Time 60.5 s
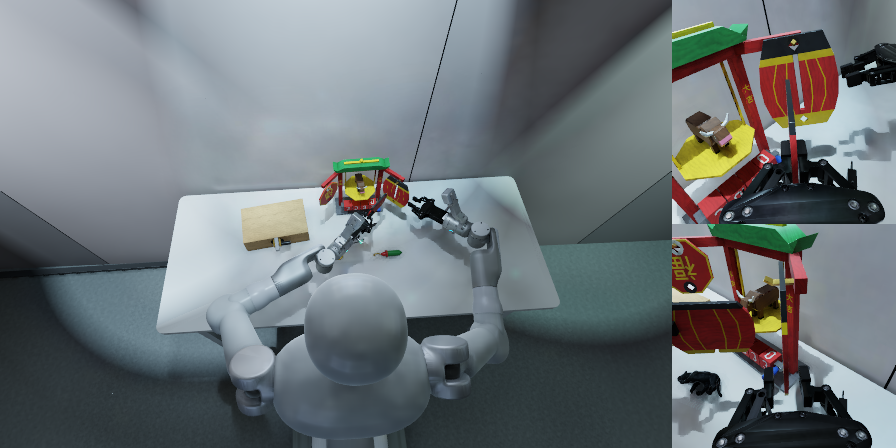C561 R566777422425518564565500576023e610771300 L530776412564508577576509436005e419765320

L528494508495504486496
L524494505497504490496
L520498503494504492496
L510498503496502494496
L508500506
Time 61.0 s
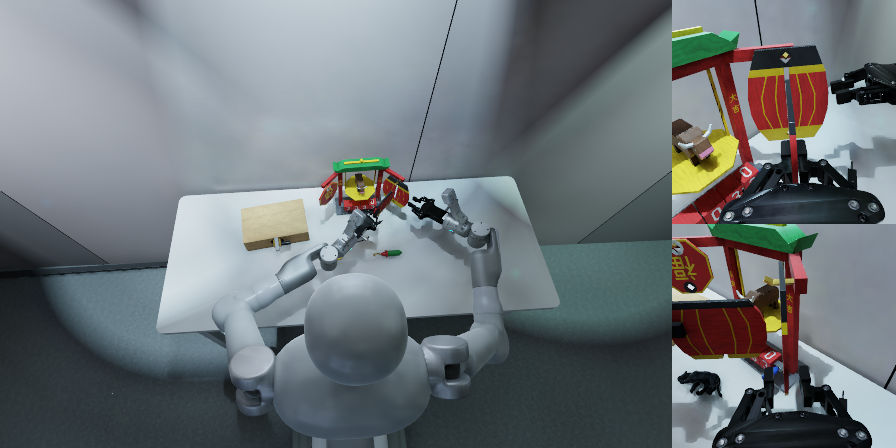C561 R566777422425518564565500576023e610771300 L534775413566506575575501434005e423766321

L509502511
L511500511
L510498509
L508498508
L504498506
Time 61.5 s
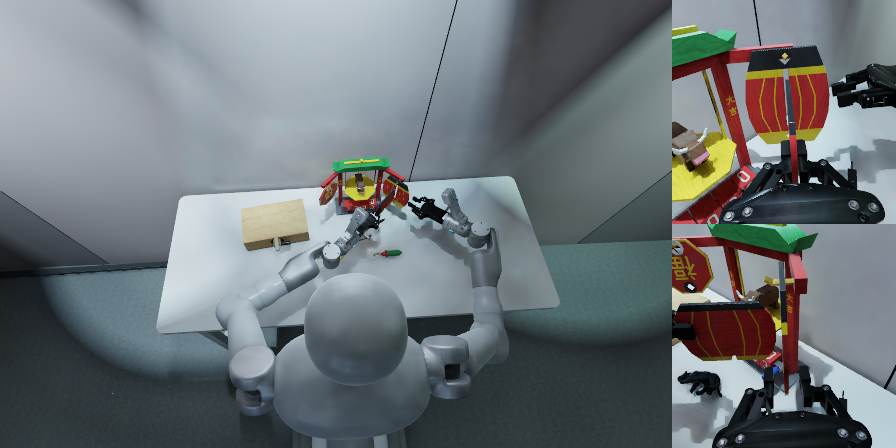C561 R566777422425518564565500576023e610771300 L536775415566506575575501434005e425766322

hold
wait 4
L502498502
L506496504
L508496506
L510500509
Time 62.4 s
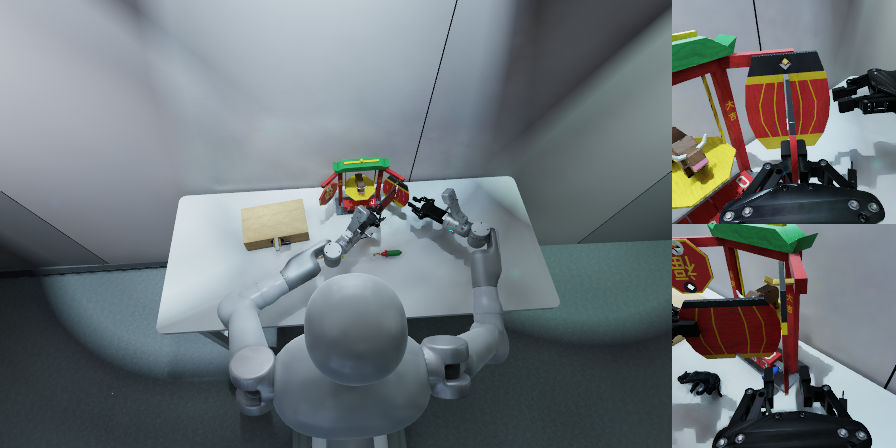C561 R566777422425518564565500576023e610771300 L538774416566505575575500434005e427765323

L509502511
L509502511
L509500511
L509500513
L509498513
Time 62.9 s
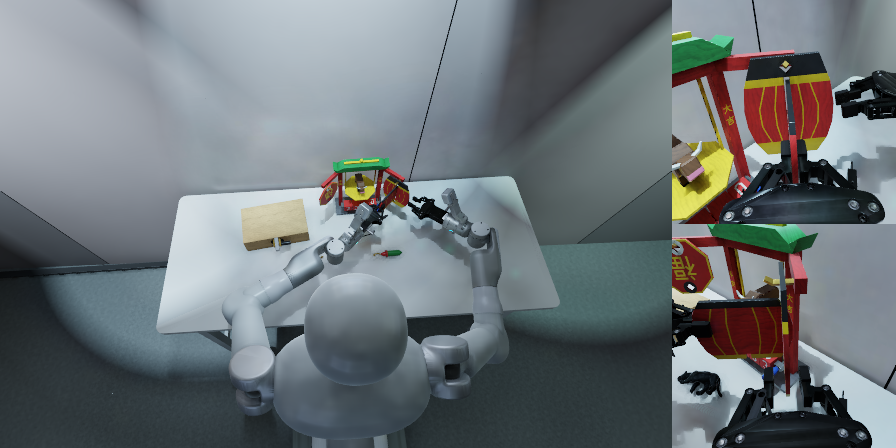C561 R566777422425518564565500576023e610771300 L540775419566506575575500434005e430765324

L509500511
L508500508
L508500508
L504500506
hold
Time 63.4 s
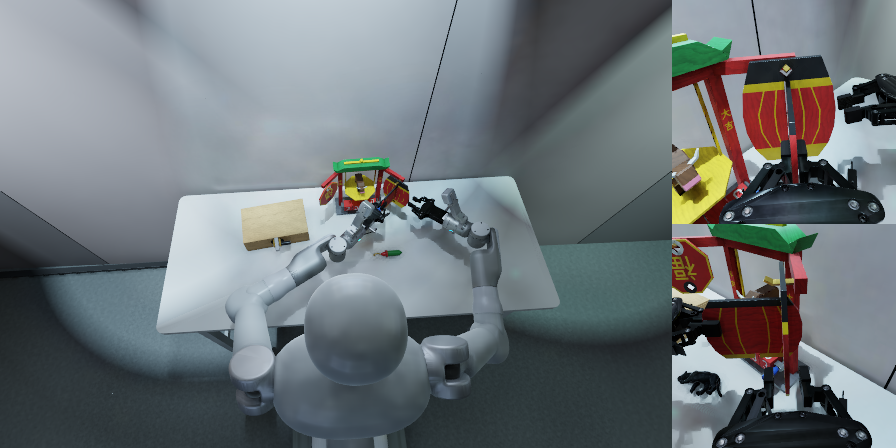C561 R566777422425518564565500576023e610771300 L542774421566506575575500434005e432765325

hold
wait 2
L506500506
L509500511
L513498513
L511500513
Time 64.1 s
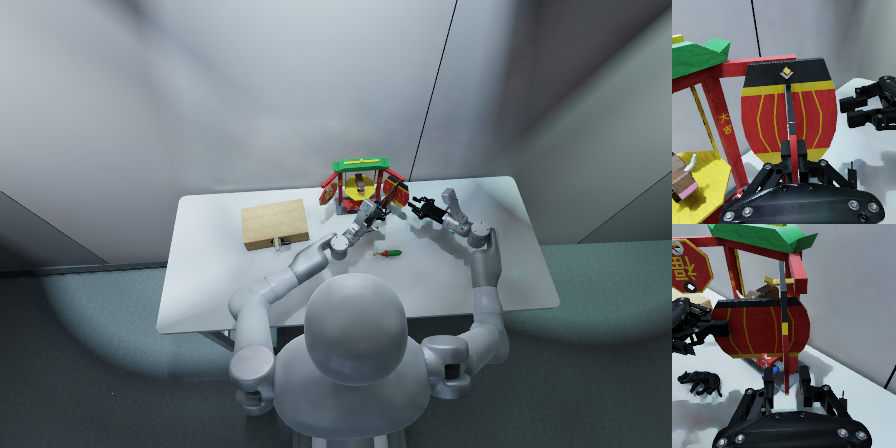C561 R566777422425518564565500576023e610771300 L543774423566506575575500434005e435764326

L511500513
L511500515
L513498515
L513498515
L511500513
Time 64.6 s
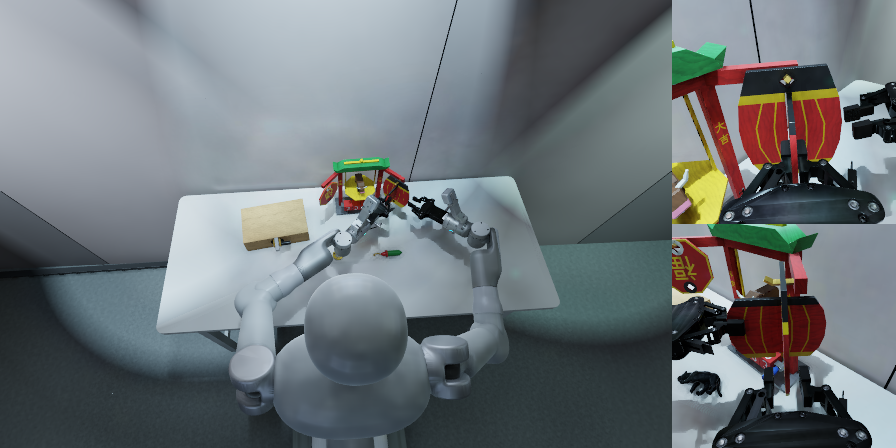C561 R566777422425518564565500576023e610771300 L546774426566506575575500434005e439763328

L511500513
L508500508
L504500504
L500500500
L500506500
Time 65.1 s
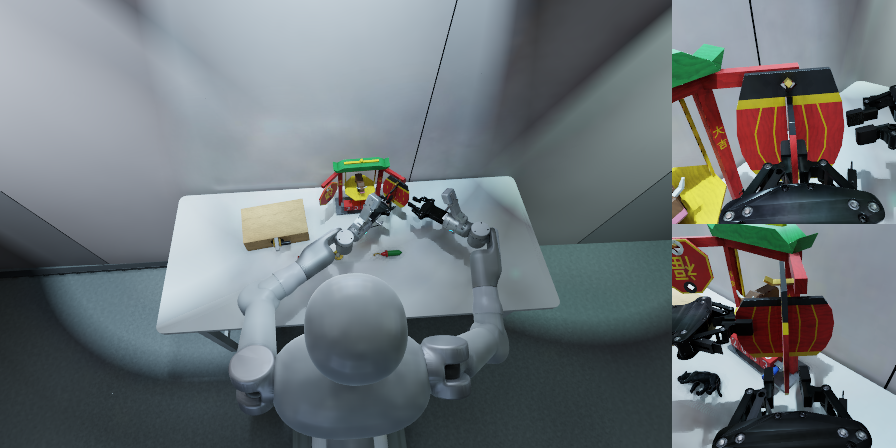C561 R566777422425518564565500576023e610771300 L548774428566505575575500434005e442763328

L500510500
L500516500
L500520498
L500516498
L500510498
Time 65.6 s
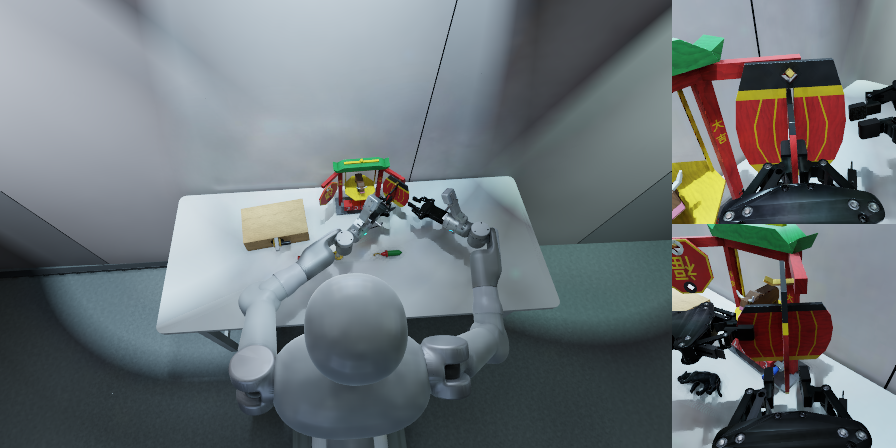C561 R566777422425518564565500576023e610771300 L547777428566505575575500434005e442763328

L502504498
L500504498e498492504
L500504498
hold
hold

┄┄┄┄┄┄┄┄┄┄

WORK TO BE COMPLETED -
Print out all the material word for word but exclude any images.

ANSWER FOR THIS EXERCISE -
Time 60.5 s
C561 R566777422425518564565500576023e610771300 L530776412564508577576509436005e419765320

L528494508495504486496
L524494505497504490496
L520498503494504492496
L510498503496502494496
L508500506
Time 61.0 s
C561 R566777422425518564565500576023e610771300 L534775413566506575575501434005e423766321

L509502511
L511500511
L510498509
L508498508
L504498506
Time 61.5 s
C561 R566777422425518564565500576023e610771300 L536775415566506575575501434005e425766322

hold
wait 4
L502498502
L506496504
L508496506
L510500509
Time 62.4 s
C561 R566777422425518564565500576023e610771300 L538774416566505575575500434005e427765323

L509502511
L509502511
L509500511
L509500513
L509498513
Time 62.9 s
C561 R566777422425518564565500576023e610771300 L540775419566506575575500434005e430765324

L509500511
L508500508
L508500508
L504500506
hold
Time 63.4 s
C561 R566777422425518564565500576023e610771300 L542774421566506575575500434005e432765325

hold
wait 2
L506500506
L509500511
L513498513
L511500513
Time 64.1 s
C561 R566777422425518564565500576023e610771300 L543774423566506575575500434005e435764326

L511500513
L511500515
L513498515
L513498515
L511500513
Time 64.6 s
C561 R566777422425518564565500576023e610771300 L546774426566506575575500434005e439763328

L511500513
L508500508
L504500504
L500500500
L500506500
Time 65.1 s
C561 R566777422425518564565500576023e610771300 L548774428566505575575500434005e442763328

L500510500
L500516500
L500520498
L500516498
L500510498
Time 65.6 s
C561 R566777422425518564565500576023e610771300 L547777428566505575575500434005e442763328

L502504498
L500504498e498492504
L500504498
hold
hold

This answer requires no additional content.